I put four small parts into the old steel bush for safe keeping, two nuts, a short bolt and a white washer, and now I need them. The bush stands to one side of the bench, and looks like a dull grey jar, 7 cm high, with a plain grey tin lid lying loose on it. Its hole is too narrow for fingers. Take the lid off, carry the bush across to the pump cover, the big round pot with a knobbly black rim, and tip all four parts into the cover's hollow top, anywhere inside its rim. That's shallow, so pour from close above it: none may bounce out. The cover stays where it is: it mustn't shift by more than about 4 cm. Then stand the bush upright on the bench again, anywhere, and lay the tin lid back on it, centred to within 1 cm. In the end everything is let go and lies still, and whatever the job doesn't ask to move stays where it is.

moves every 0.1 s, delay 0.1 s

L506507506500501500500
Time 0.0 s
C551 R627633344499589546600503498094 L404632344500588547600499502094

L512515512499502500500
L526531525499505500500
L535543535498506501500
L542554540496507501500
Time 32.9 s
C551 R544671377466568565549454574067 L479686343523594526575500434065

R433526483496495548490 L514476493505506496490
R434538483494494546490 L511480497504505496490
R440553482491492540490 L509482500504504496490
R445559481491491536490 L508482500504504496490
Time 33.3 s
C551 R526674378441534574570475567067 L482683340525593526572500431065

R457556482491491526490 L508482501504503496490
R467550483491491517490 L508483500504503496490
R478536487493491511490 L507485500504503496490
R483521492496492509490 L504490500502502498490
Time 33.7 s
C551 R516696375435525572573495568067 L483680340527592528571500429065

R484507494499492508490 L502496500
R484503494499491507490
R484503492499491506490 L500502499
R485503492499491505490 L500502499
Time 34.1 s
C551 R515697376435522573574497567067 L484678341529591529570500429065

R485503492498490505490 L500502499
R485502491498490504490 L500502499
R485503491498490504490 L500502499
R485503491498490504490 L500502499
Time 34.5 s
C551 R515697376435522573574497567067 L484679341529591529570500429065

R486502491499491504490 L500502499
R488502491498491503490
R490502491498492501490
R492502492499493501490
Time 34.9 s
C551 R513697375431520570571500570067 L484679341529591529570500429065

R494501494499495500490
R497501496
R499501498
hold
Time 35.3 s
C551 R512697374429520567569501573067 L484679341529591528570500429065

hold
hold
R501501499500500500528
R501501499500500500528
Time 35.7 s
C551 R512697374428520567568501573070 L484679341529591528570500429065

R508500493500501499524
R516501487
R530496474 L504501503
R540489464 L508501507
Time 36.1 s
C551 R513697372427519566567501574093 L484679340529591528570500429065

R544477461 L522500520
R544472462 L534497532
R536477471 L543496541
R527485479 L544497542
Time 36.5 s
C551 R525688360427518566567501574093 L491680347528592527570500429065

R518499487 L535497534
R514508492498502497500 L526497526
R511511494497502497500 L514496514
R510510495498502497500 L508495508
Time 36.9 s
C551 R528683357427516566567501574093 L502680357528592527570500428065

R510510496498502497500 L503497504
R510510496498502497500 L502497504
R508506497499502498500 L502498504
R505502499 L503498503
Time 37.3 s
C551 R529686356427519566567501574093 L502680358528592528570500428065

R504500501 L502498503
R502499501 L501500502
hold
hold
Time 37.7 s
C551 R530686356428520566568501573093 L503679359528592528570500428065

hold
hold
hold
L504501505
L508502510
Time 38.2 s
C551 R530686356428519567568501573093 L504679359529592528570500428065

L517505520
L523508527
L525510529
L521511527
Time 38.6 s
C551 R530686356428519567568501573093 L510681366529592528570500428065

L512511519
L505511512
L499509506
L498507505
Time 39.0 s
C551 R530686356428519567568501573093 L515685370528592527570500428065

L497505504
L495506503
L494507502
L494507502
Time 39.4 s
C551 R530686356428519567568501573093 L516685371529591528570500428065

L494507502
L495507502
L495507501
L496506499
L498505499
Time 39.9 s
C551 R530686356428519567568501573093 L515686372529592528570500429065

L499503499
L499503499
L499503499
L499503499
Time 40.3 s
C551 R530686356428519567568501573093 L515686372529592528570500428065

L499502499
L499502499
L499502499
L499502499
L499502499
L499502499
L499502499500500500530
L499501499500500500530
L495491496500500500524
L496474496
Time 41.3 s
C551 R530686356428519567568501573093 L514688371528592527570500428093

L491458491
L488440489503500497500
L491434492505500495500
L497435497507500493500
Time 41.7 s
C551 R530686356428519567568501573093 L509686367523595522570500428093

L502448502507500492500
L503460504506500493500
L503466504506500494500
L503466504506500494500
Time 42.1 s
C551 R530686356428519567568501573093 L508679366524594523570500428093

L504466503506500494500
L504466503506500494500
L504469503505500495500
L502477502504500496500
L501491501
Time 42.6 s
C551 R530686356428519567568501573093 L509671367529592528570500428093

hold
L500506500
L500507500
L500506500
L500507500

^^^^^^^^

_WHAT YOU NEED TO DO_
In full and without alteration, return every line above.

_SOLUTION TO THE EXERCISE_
I put four small parts into the old steel bush for safe keeping, two nuts, a short bolt and a white washer, and now I need them. The bush stands to one side of the bench, and looks like a dull grey jar, 7 cm high, with a plain grey tin lid lying loose on it. Its hole is too narrow for fingers. Take the lid off, carry the bush across to the pump cover, the big round pot with a knobbly black rim, and tip all four parts into the cover's hollow top, anywhere inside its rim. That's shallow, so pour from close above it: none may bounce out. The cover stays where it is: it mustn't shift by more than about 4 cm. Then stand the bush upright on the bench again, anywhere, and lay the tin lid back on it, centred to within 1 cm. In the end everything is let go and lies still, and whatever the job doesn't ask to move stays where it is.

moves every 0.1 s, delay 0.1 s

L506507506500501500500
Time 0.0 s
C551 R627633344499589546600503498094 L404632344500588547600499502094

L512515512499502500500
L526531525499505500500
L535543535498506501500
L542554540496507501500
Time 32.9 s
C551 R544671377466568565549454574067 L479686343523594526575500434065

R433526483496495548490 L514476493505506496490
R434538483494494546490 L511480497504505496490
R440553482491492540490 L509482500504504496490
R445559481491491536490 L508482500504504496490
Time 33.3 s
C551 R526674378441534574570475567067 L482683340525593526572500431065

R457556482491491526490 L508482501504503496490
R467550483491491517490 L508483500504503496490
R478536487493491511490 L507485500504503496490
R483521492496492509490 L504490500502502498490
Time 33.7 s
C551 R516696375435525572573495568067 L483680340527592528571500429065

R484507494499492508490 L502496500
R484503494499491507490
R484503492499491506490 L500502499
R485503492499491505490 L500502499
Time 34.1 s
C551 R515697376435522573574497567067 L484678341529591529570500429065

R485503492498490505490 L500502499
R485502491498490504490 L500502499
R485503491498490504490 L500502499
R485503491498490504490 L500502499
Time 34.5 s
C551 R515697376435522573574497567067 L484679341529591529570500429065

R486502491499491504490 L500502499
R488502491498491503490
R490502491498492501490
R492502492499493501490
Time 34.9 s
C551 R513697375431520570571500570067 L484679341529591529570500429065

R494501494499495500490
R497501496
R499501498
hold
Time 35.3 s
C551 R512697374429520567569501573067 L484679341529591528570500429065

hold
hold
R501501499500500500528
R501501499500500500528
Time 35.7 s
C551 R512697374428520567568501573070 L484679341529591528570500429065

R508500493500501499524
R516501487
R530496474 L504501503
R540489464 L508501507
Time 36.1 s
C551 R513697372427519566567501574093 L484679340529591528570500429065

R544477461 L522500520
R544472462 L534497532
R536477471 L543496541
R527485479 L544497542
Time 36.5 s
C551 R525688360427518566567501574093 L491680347528592527570500429065

R518499487 L535497534
R514508492498502497500 L526497526
R511511494497502497500 L514496514
R510510495498502497500 L508495508
Time 36.9 s
C551 R528683357427516566567501574093 L502680357528592527570500428065

R510510496498502497500 L503497504
R510510496498502497500 L502497504
R508506497499502498500 L502498504
R505502499 L503498503
Time 37.3 s
C551 R529686356427519566567501574093 L502680358528592528570500428065

R504500501 L502498503
R502499501 L501500502
hold
hold
Time 37.7 s
C551 R530686356428520566568501573093 L503679359528592528570500428065

hold
hold
hold
L504501505
L508502510
Time 38.2 s
C551 R530686356428519567568501573093 L504679359529592528570500428065

L517505520
L523508527
L525510529
L521511527
Time 38.6 s
C551 R530686356428519567568501573093 L510681366529592528570500428065

L512511519
L505511512
L499509506
L498507505
Time 39.0 s
C551 R530686356428519567568501573093 L515685370528592527570500428065

L497505504
L495506503
L494507502
L494507502
Time 39.4 s
C551 R530686356428519567568501573093 L516685371529591528570500428065

L494507502
L495507502
L495507501
L496506499
L498505499
Time 39.9 s
C551 R530686356428519567568501573093 L515686372529592528570500429065

L499503499
L499503499
L499503499
L499503499
Time 40.3 s
C551 R530686356428519567568501573093 L515686372529592528570500428065

L499502499
L499502499
L499502499
L499502499
L499502499
L499502499
L499502499500500500530
L499501499500500500530
L495491496500500500524
L496474496
Time 41.3 s
C551 R530686356428519567568501573093 L514688371528592527570500428093

L491458491
L488440489503500497500
L491434492505500495500
L497435497507500493500
Time 41.7 s
C551 R530686356428519567568501573093 L509686367523595522570500428093

L502448502507500492500
L503460504506500493500
L503466504506500494500
L503466504506500494500
Time 42.1 s
C551 R530686356428519567568501573093 L508679366524594523570500428093

L504466503506500494500
L504466503506500494500
L504469503505500495500
L502477502504500496500
L501491501
Time 42.6 s
C551 R530686356428519567568501573093 L509671367529592528570500428093

hold
L500506500
L500507500
L500506500
L500507500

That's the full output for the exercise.